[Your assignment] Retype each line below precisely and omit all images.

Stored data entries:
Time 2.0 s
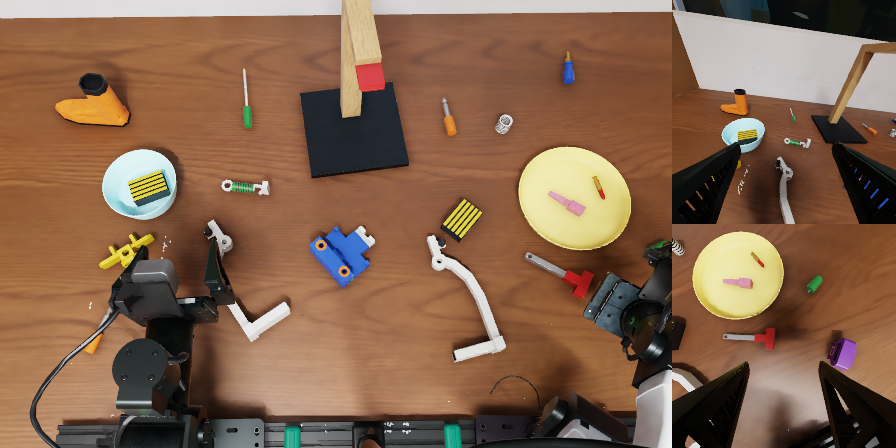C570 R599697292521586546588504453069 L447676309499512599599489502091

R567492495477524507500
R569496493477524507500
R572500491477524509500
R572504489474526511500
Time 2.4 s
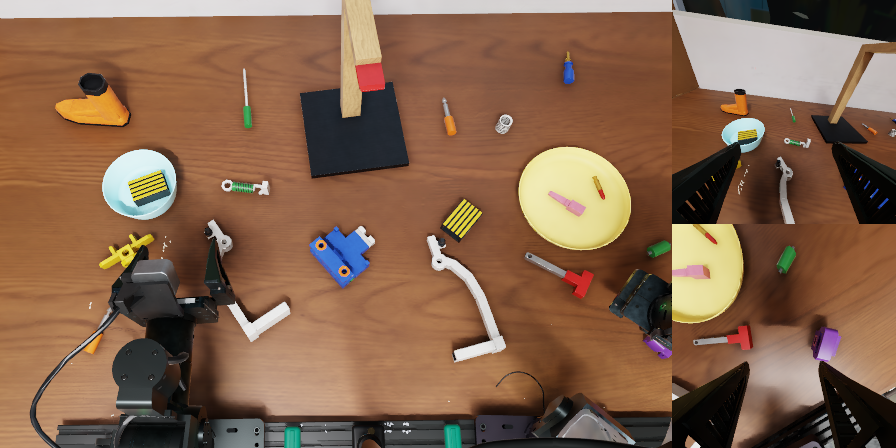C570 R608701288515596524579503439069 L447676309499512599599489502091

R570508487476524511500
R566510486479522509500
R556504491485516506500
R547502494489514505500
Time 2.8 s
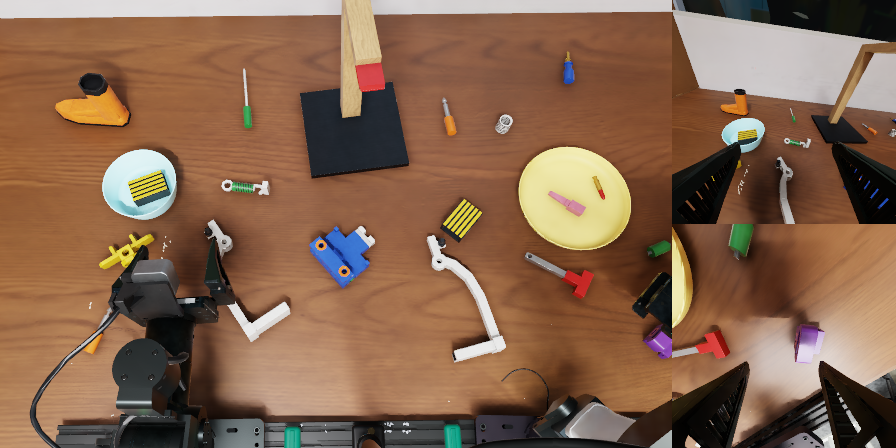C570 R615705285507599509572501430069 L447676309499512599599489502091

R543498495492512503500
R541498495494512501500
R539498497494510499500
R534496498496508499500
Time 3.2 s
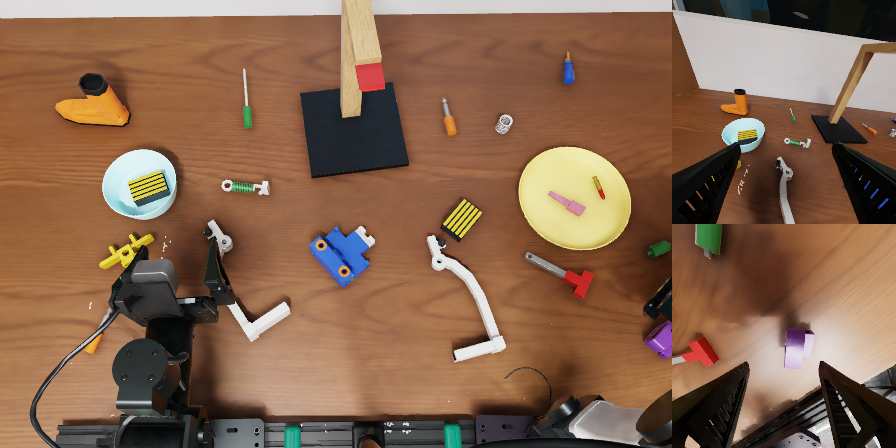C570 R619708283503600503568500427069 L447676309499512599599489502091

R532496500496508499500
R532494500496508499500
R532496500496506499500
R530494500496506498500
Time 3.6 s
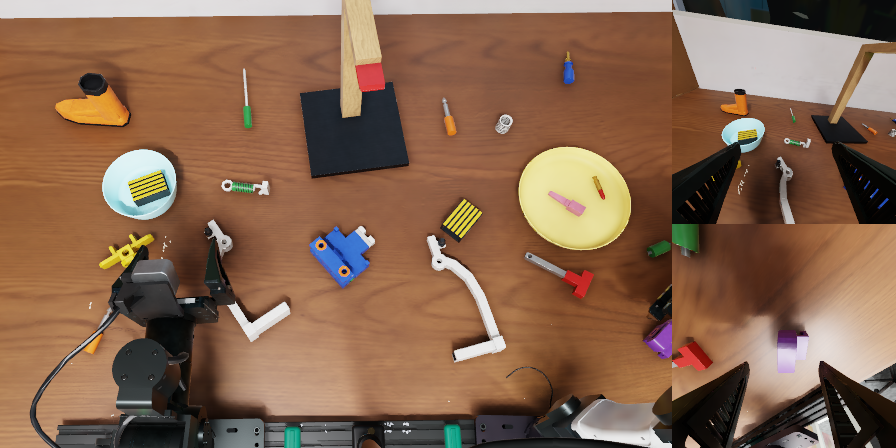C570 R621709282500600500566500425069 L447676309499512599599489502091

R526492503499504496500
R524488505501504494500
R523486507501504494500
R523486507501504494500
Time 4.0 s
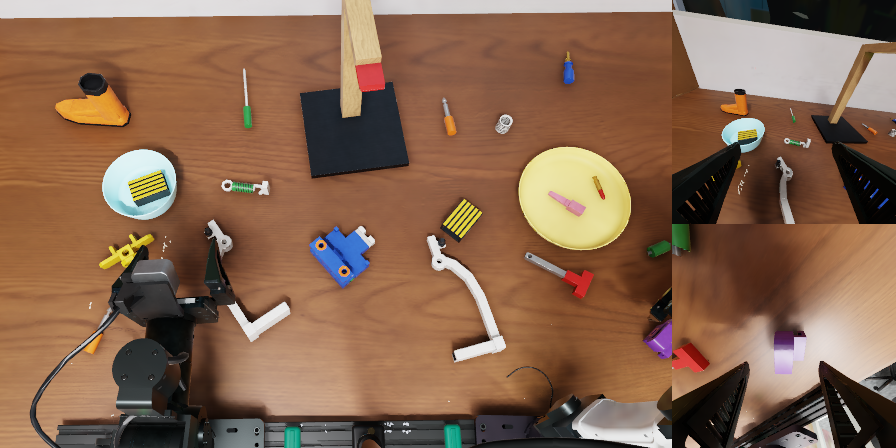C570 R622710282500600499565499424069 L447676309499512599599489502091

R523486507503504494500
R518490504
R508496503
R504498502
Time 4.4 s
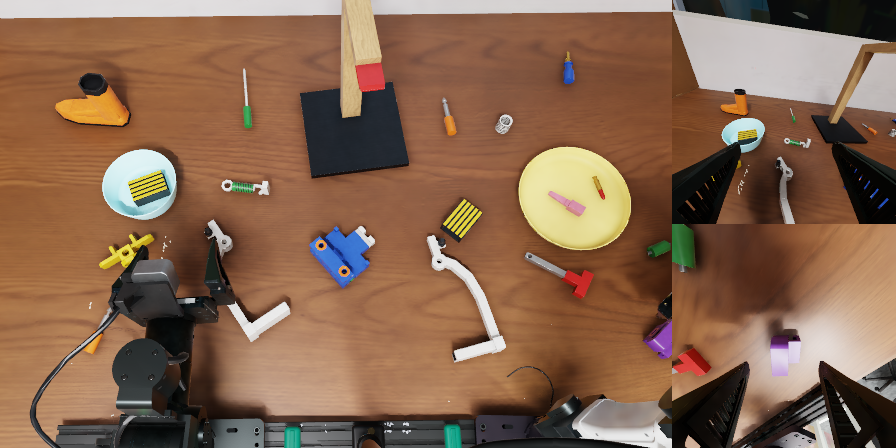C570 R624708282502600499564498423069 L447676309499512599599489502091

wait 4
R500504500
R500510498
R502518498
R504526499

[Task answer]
Time 2.0 s
C570 R599697292521586546588504453069 L447676309499512599599489502091

R567492495477524507500
R569496493477524507500
R572500491477524509500
R572504489474526511500
Time 2.4 s
C570 R608701288515596524579503439069 L447676309499512599599489502091

R570508487476524511500
R566510486479522509500
R556504491485516506500
R547502494489514505500
Time 2.8 s
C570 R615705285507599509572501430069 L447676309499512599599489502091

R543498495492512503500
R541498495494512501500
R539498497494510499500
R534496498496508499500
Time 3.2 s
C570 R619708283503600503568500427069 L447676309499512599599489502091

R532496500496508499500
R532494500496508499500
R532496500496506499500
R530494500496506498500
Time 3.6 s
C570 R621709282500600500566500425069 L447676309499512599599489502091

R526492503499504496500
R524488505501504494500
R523486507501504494500
R523486507501504494500
Time 4.0 s
C570 R622710282500600499565499424069 L447676309499512599599489502091

R523486507503504494500
R518490504
R508496503
R504498502
Time 4.4 s
C570 R624708282502600499564498423069 L447676309499512599599489502091

wait 4
R500504500
R500510498
R502518498
R504526499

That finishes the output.